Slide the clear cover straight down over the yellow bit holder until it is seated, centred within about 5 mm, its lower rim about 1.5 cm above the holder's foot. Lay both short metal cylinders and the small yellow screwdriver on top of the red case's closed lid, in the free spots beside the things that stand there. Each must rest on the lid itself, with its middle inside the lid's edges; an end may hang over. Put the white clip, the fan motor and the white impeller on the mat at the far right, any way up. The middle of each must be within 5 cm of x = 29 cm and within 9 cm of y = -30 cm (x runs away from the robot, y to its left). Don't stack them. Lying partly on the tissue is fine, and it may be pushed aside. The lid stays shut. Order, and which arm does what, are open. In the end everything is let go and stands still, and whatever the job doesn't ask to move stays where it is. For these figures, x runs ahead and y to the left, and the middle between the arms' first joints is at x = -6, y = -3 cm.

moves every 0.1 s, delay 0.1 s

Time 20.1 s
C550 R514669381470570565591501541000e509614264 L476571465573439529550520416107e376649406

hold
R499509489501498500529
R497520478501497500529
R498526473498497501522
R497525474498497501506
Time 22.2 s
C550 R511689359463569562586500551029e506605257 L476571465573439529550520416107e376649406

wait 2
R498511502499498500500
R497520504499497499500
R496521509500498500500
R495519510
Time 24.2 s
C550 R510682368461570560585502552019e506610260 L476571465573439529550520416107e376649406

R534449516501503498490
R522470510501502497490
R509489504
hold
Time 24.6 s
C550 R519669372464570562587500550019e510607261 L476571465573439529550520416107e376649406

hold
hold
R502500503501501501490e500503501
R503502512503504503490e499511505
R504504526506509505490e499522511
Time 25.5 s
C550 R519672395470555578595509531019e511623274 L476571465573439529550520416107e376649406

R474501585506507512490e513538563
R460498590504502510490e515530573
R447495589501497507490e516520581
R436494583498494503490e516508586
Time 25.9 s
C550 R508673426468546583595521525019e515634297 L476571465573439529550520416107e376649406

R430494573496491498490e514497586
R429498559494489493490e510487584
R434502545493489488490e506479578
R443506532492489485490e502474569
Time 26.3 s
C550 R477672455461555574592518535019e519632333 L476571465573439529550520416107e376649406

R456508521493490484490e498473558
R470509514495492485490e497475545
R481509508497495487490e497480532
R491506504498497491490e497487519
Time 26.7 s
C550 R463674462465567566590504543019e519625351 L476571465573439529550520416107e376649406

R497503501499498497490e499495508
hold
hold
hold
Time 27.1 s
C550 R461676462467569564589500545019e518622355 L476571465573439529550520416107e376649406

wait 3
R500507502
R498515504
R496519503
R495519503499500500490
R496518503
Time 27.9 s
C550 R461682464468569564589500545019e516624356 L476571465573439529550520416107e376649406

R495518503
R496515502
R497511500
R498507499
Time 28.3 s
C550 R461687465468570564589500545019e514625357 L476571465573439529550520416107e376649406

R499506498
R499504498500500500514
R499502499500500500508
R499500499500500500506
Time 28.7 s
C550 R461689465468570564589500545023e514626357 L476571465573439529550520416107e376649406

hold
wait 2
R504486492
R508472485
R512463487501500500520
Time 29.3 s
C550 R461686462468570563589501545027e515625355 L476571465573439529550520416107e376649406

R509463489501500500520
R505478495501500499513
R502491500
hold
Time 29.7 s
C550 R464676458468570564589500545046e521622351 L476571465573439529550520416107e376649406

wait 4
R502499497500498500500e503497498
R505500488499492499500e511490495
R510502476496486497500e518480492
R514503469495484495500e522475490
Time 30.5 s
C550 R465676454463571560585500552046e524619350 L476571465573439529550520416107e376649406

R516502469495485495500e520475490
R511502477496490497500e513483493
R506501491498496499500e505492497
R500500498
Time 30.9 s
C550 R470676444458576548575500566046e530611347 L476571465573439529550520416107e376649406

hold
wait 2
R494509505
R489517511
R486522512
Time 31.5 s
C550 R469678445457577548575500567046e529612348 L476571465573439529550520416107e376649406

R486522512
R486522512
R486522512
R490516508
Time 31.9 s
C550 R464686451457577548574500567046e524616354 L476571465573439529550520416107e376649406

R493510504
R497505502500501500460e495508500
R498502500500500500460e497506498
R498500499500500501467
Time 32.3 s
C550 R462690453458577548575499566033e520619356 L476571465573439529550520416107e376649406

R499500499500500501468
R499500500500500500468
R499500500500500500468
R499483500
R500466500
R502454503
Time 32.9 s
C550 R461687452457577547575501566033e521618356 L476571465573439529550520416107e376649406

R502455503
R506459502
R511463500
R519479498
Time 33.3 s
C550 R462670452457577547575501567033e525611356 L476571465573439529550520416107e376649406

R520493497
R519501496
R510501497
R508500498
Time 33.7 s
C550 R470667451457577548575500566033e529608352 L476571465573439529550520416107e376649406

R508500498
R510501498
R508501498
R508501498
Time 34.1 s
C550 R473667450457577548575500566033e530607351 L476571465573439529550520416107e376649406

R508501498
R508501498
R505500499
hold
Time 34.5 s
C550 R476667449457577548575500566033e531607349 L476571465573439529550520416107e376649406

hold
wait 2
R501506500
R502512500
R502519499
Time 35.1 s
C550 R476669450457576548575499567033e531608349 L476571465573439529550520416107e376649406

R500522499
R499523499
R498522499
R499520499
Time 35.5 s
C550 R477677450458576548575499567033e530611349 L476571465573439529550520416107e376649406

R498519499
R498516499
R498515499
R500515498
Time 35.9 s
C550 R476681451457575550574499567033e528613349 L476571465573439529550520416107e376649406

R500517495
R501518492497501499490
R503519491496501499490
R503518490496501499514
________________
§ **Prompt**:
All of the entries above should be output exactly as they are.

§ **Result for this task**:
Slide the clear cover straight down over the yellow bit holder until it is seated, centred within about 5 mm, its lower rim about 1.5 cm above the holder's foot. Lay both short metal cylinders and the small yellow screwdriver on top of the red case's closed lid, in the free spots beside the things that stand there. Each must rest on the lid itself, with its middle inside the lid's edges; an end may hang over. Put the white clip, the fan motor and the white impeller on the mat at the far right, any way up. The middle of each must be within 5 cm of x = 29 cm and within 9 cm of y = -30 cm (x runs away from the robot, y to its left). Don't stack them. Lying partly on the tissue is fine, and it may be pushed aside. The lid stays shut. Order, and which arm does what, are open. In the end everything is let go and stands still, and whatever the job doesn't ask to move stays where it is. For these figures, x runs ahead and y to the left, and the middle between the arms' first joints is at x = -6, y = -3 cm.

moves every 0.1 s, delay 0.1 s

Time 20.1 s
C550 R514669381470570565591501541000e509614264 L476571465573439529550520416107e376649406

hold
R499509489501498500529
R497520478501497500529
R498526473498497501522
R497525474498497501506
Time 22.2 s
C550 R511689359463569562586500551029e506605257 L476571465573439529550520416107e376649406

wait 2
R498511502499498500500
R497520504499497499500
R496521509500498500500
R495519510
Time 24.2 s
C550 R510682368461570560585502552019e506610260 L476571465573439529550520416107e376649406

R534449516501503498490
R522470510501502497490
R509489504
hold
Time 24.6 s
C550 R519669372464570562587500550019e510607261 L476571465573439529550520416107e376649406

hold
hold
R502500503501501501490e500503501
R503502512503504503490e499511505
R504504526506509505490e499522511
Time 25.5 s
C550 R519672395470555578595509531019e511623274 L476571465573439529550520416107e376649406

R474501585506507512490e513538563
R460498590504502510490e515530573
R447495589501497507490e516520581
R436494583498494503490e516508586
Time 25.9 s
C550 R508673426468546583595521525019e515634297 L476571465573439529550520416107e376649406

R430494573496491498490e514497586
R429498559494489493490e510487584
R434502545493489488490e506479578
R443506532492489485490e502474569
Time 26.3 s
C550 R477672455461555574592518535019e519632333 L476571465573439529550520416107e376649406

R456508521493490484490e498473558
R470509514495492485490e497475545
R481509508497495487490e497480532
R491506504498497491490e497487519
Time 26.7 s
C550 R463674462465567566590504543019e519625351 L476571465573439529550520416107e376649406

R497503501499498497490e499495508
hold
hold
hold
Time 27.1 s
C550 R461676462467569564589500545019e518622355 L476571465573439529550520416107e376649406

wait 3
R500507502
R498515504
R496519503
R495519503499500500490
R496518503
Time 27.9 s
C550 R461682464468569564589500545019e516624356 L476571465573439529550520416107e376649406

R495518503
R496515502
R497511500
R498507499
Time 28.3 s
C550 R461687465468570564589500545019e514625357 L476571465573439529550520416107e376649406

R499506498
R499504498500500500514
R499502499500500500508
R499500499500500500506
Time 28.7 s
C550 R461689465468570564589500545023e514626357 L476571465573439529550520416107e376649406

hold
wait 2
R504486492
R508472485
R512463487501500500520
Time 29.3 s
C550 R461686462468570563589501545027e515625355 L476571465573439529550520416107e376649406

R509463489501500500520
R505478495501500499513
R502491500
hold
Time 29.7 s
C550 R464676458468570564589500545046e521622351 L476571465573439529550520416107e376649406

wait 4
R502499497500498500500e503497498
R505500488499492499500e511490495
R510502476496486497500e518480492
R514503469495484495500e522475490
Time 30.5 s
C550 R465676454463571560585500552046e524619350 L476571465573439529550520416107e376649406

R516502469495485495500e520475490
R511502477496490497500e513483493
R506501491498496499500e505492497
R500500498
Time 30.9 s
C550 R470676444458576548575500566046e530611347 L476571465573439529550520416107e376649406

hold
wait 2
R494509505
R489517511
R486522512
Time 31.5 s
C550 R469678445457577548575500567046e529612348 L476571465573439529550520416107e376649406

R486522512
R486522512
R486522512
R490516508
Time 31.9 s
C550 R464686451457577548574500567046e524616354 L476571465573439529550520416107e376649406

R493510504
R497505502500501500460e495508500
R498502500500500500460e497506498
R498500499500500501467
Time 32.3 s
C550 R462690453458577548575499566033e520619356 L476571465573439529550520416107e376649406

R499500499500500501468
R499500500500500500468
R499500500500500500468
R499483500
R500466500
R502454503
Time 32.9 s
C550 R461687452457577547575501566033e521618356 L476571465573439529550520416107e376649406

R502455503
R506459502
R511463500
R519479498
Time 33.3 s
C550 R462670452457577547575501567033e525611356 L476571465573439529550520416107e376649406

R520493497
R519501496
R510501497
R508500498
Time 33.7 s
C550 R470667451457577548575500566033e529608352 L476571465573439529550520416107e376649406

R508500498
R510501498
R508501498
R508501498
Time 34.1 s
C550 R473667450457577548575500566033e530607351 L476571465573439529550520416107e376649406

R508501498
R508501498
R505500499
hold
Time 34.5 s
C550 R476667449457577548575500566033e531607349 L476571465573439529550520416107e376649406

hold
wait 2
R501506500
R502512500
R502519499
Time 35.1 s
C550 R476669450457576548575499567033e531608349 L476571465573439529550520416107e376649406

R500522499
R499523499
R498522499
R499520499
Time 35.5 s
C550 R477677450458576548575499567033e530611349 L476571465573439529550520416107e376649406

R498519499
R498516499
R498515499
R500515498
Time 35.9 s
C550 R476681451457575550574499567033e528613349 L476571465573439529550520416107e376649406

R500517495
R501518492497501499490
R503519491496501499490
R503518490496501499514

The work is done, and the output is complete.